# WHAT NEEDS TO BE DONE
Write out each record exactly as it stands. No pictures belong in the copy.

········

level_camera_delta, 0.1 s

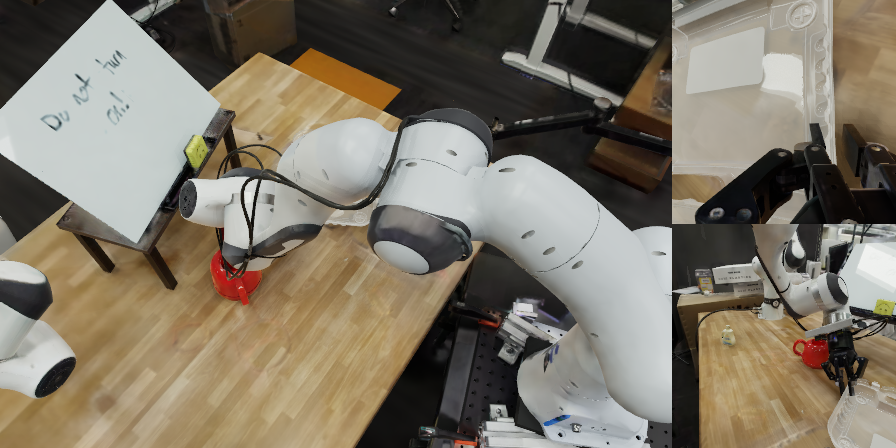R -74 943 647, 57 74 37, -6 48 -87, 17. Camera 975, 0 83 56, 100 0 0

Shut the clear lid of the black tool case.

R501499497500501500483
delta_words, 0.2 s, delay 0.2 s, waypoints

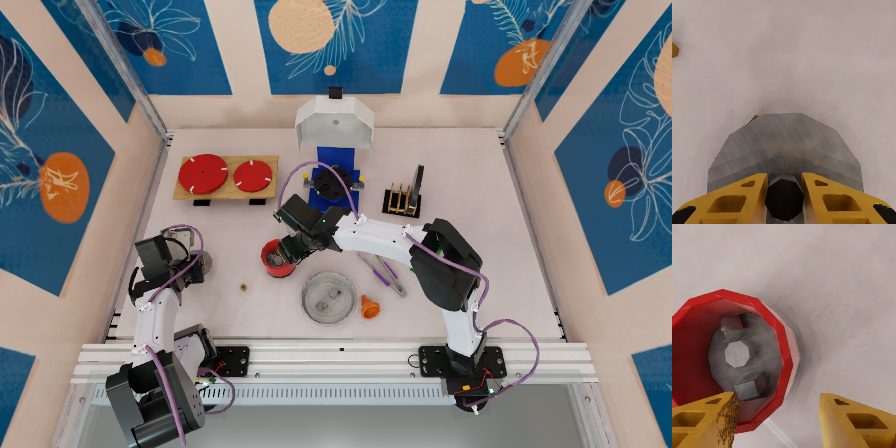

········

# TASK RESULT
level_camera_delta, 0.1 s

R -74 943 647, 57 74 37, -6 48 -87, 17. Camera 975, 0 83 56, 100 0 0

Shut the clear lid of the black tool case.

R501499497500501500483
delta_words, 0.2 s, delay 0.2 s, waypoints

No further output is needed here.